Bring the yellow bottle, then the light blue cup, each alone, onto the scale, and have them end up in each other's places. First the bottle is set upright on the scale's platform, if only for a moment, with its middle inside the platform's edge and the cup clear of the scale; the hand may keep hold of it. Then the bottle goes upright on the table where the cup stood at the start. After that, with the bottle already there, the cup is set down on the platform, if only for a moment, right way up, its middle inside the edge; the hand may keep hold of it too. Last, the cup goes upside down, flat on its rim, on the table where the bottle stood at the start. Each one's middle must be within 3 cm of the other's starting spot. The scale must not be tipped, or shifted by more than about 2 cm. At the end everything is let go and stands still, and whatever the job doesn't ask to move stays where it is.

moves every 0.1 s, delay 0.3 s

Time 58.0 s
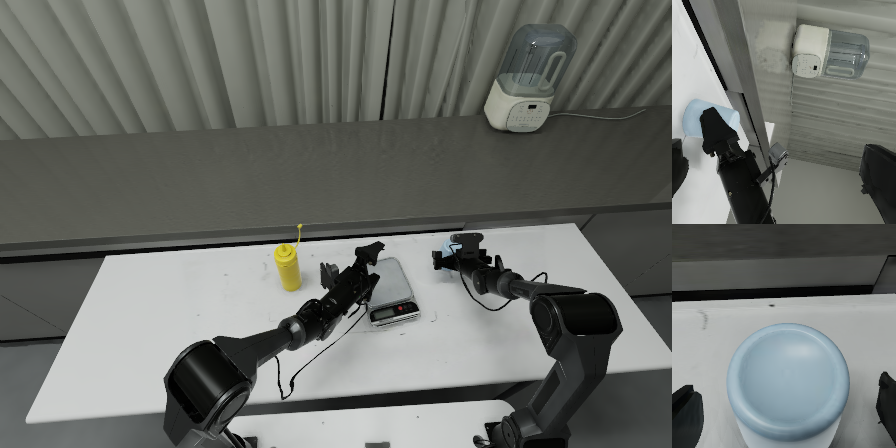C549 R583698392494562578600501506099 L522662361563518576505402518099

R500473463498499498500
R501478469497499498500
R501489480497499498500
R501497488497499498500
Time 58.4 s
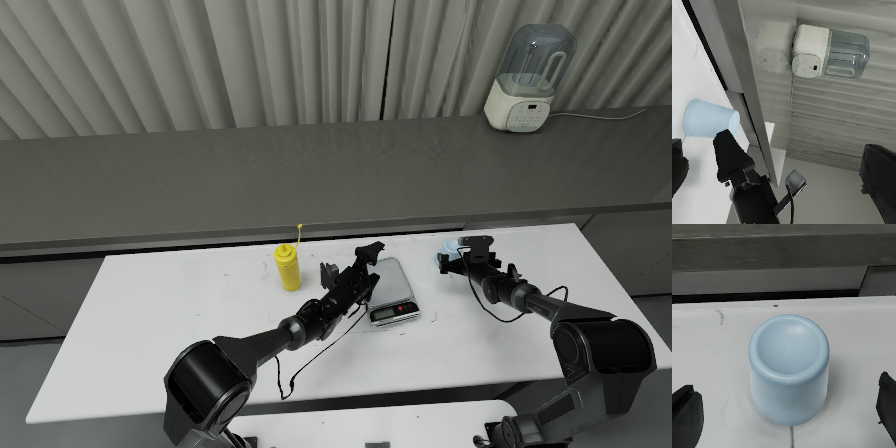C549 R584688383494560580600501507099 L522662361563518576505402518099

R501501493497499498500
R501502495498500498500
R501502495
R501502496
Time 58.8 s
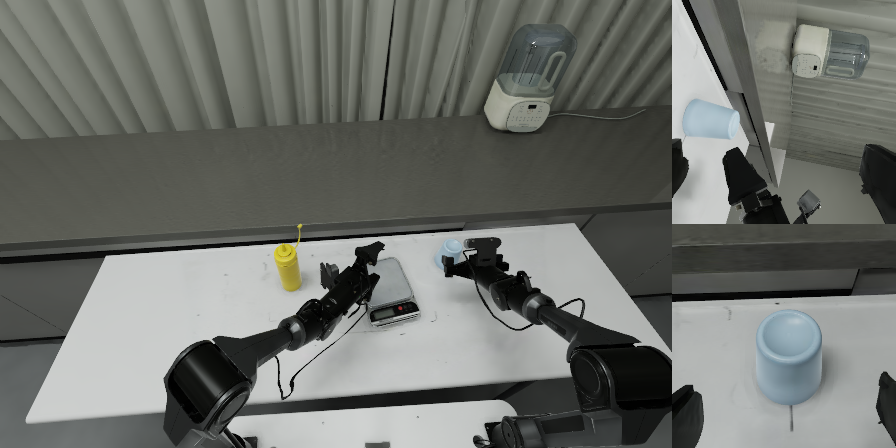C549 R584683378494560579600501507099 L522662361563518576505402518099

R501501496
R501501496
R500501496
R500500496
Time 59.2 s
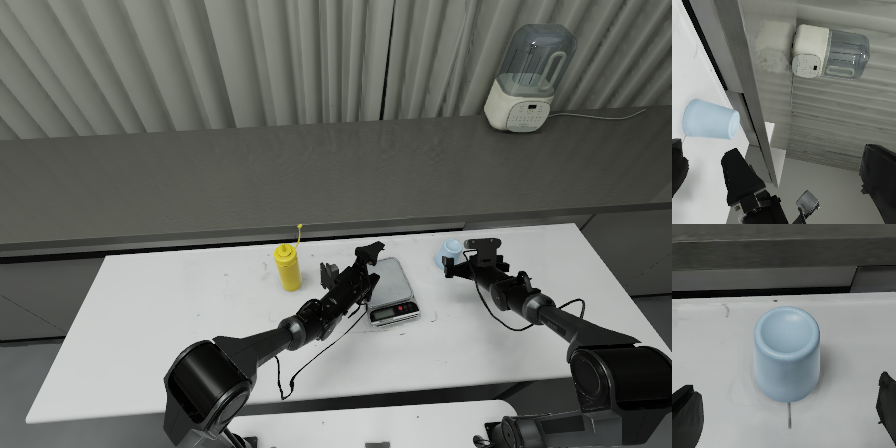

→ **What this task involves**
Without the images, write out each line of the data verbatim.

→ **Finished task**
Bring the yellow bottle, then the light blue cup, each alone, onto the scale, and have them end up in each other's places. First the bottle is set upright on the scale's platform, if only for a moment, with its middle inside the platform's edge and the cup clear of the scale; the hand may keep hold of it. Then the bottle goes upright on the table where the cup stood at the start. After that, with the bottle already there, the cup is set down on the platform, if only for a moment, right way up, its middle inside the edge; the hand may keep hold of it too. Last, the cup goes upside down, flat on its rim, on the table where the bottle stood at the start. Each one's middle must be within 3 cm of the other's starting spot. The scale must not be tipped, or shifted by more than about 2 cm. At the end everything is let go and stands still, and whatever the job doesn't ask to move stays where it is.

moves every 0.1 s, delay 0.3 s

Time 58.0 s
C549 R583698392494562578600501506099 L522662361563518576505402518099

R500473463498499498500
R501478469497499498500
R501489480497499498500
R501497488497499498500
Time 58.4 s
C549 R584688383494560580600501507099 L522662361563518576505402518099

R501501493497499498500
R501502495498500498500
R501502495
R501502496
Time 58.8 s
C549 R584683378494560579600501507099 L522662361563518576505402518099

R501501496
R501501496
R500501496
R500500496
Time 59.2 s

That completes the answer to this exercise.